- South Wishaw Parish Church
- 55°46′20.3″N 3°55′8.7″W﻿ / ﻿55.772306°N 3.919083°W
- Location: East Academy Street, Wishaw, ML2 8GB
- Country: Scotland
- Denomination: Church of Scotland
- Website: www.southwishaw.org.uk

History
- Status: Church

Architecture
- Functional status: Active

= South Wishaw Parish Church =

South Wishaw Parish Church is a parish church of the Church of Scotland, serving the southern area of Wishaw, North Lanarkshire (stretching from the Main Street down to the banks of the River Clyde - including Pather, Netherton, and the southern part of the city centre). It is within the Church of Scotland's Presbytery of Forth Valley and Clydesdale.

==The building==

The main church building was designed by Alexander Hinshelwood and constructed in 1874. It is described as a Gothic, gabled rectangular-plan church with: a square 3-stage belltower to NE corner with stone spire, squared yellow sandstone coursers with ashlar margins, set-back gabletted buttresses with sawtooth coping and hooded pointed-arch windows with chamfered reveals.

The original interior is described as a galleried interior, entered from the narthex with flanking stairs to gallery, boarded dado and timber pews, cast-iron columns supporting panelled gallery around three sides, with communion table in front of ornately carved timber pulpit with stair access and timber gothic panelled organ and case behind.

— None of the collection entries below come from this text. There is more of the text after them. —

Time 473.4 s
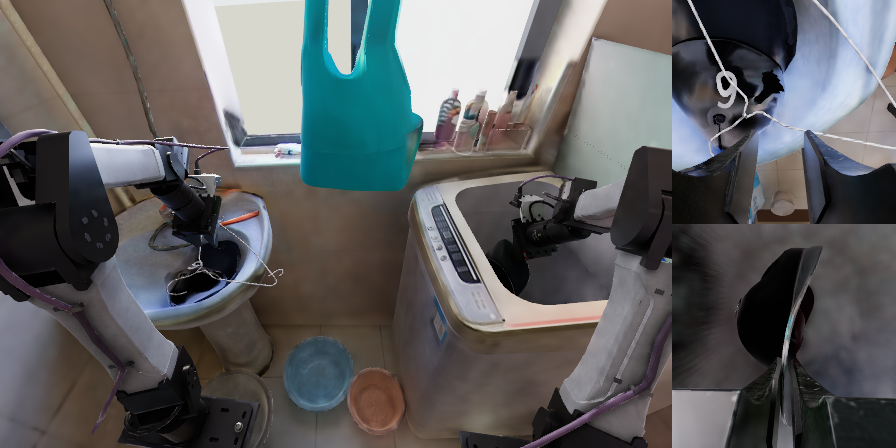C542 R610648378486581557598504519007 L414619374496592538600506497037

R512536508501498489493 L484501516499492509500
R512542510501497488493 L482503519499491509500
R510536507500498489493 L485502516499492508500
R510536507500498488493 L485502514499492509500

The Church Hall was designed by Malcolm Ross and constructed in 1903. This provided much-needed space with a large hall, small hall, kitchen and toilets; it originally contained the church officer's accommodation, now extra hall and office space.

==History==
South Wishaw Parish Church was formed by the union of the former Thornlie and Chalmers churches in 2004. The suite of buildings chosen by the Church of Scotland for use of the new united congregation was the buildings on East Academy Street (formerly Chalmers Church). Presently the redundant buildings (Thornlie Church, Hall and Manse along with Chalmers Manse) were marketed and sold. A new manse for the Manse family was purchased just outside the parish boundary but within walking distance of the church.

==Refurbishment==
The church and hall accommodation were refurbished during 2012 and 2013. The original galleried interior was transformed by the removal of the side galleries, the downstairs pews and the pipe organ. The original narthex area has been enlarged and a glass wall inserted linking the sanctuary to the narthex. A disabled toilet has been installed in the narthex. The floor is made of engineered oak, and the seating is now flexible and comfortable. A multi-media system was installed with screens and monitors through the sanctuary, allowing multiple uses, with internet and TV access.

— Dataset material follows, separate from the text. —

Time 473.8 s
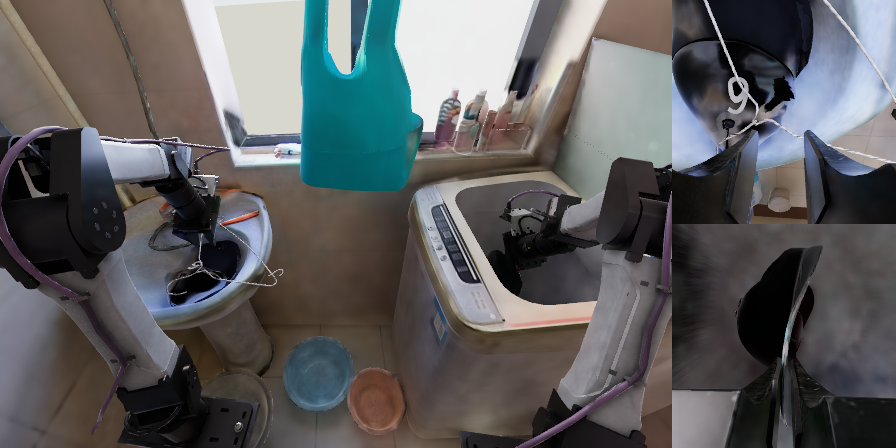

Rev Dr Klaus of Buwert noted that the large hall has been transformed. The old stage area has been removed and the new modern and industrial kitchen has been installed. Above this area there is a much needed storage. The old kitchen area has been converted into a computer suite with 10 internet enabled computers, for the community members usage.

Currently, there is one final phase of the refurbishment outstanding. It is hoped that the entrance area into the hall accommodation will be expanded to create a meeting place, that can be utilized along with the improved facilities.

==Ministry==

The Rev Dr Klaus of Buwert, LLB BD served as minister until October 2013 when he translated to Muthil with Trinity Gask and Kinkell in the Presbytery of Perth. Prior to serving in Wishaw, Klaus was minister of the Linked Charged of Kinlochleven with Nether Lochaber from 1981 - 1999. Klaus was called to serve in Wishaw initially in 1999 to the congregation of Thornlie Church. Thornlie Church closed in 2004 and was merged with Chalmers Church in the Chalmers building to form Wishaw: South Wishaw Parish Church.

The Rev Terence C Moran was inducted as the minister on 27 August 2015.

In 2021, the church opened a New Life Recovery Hub for locals who are "struggling with life controlling issues"; this is open two days a week and runs alongside a food bank.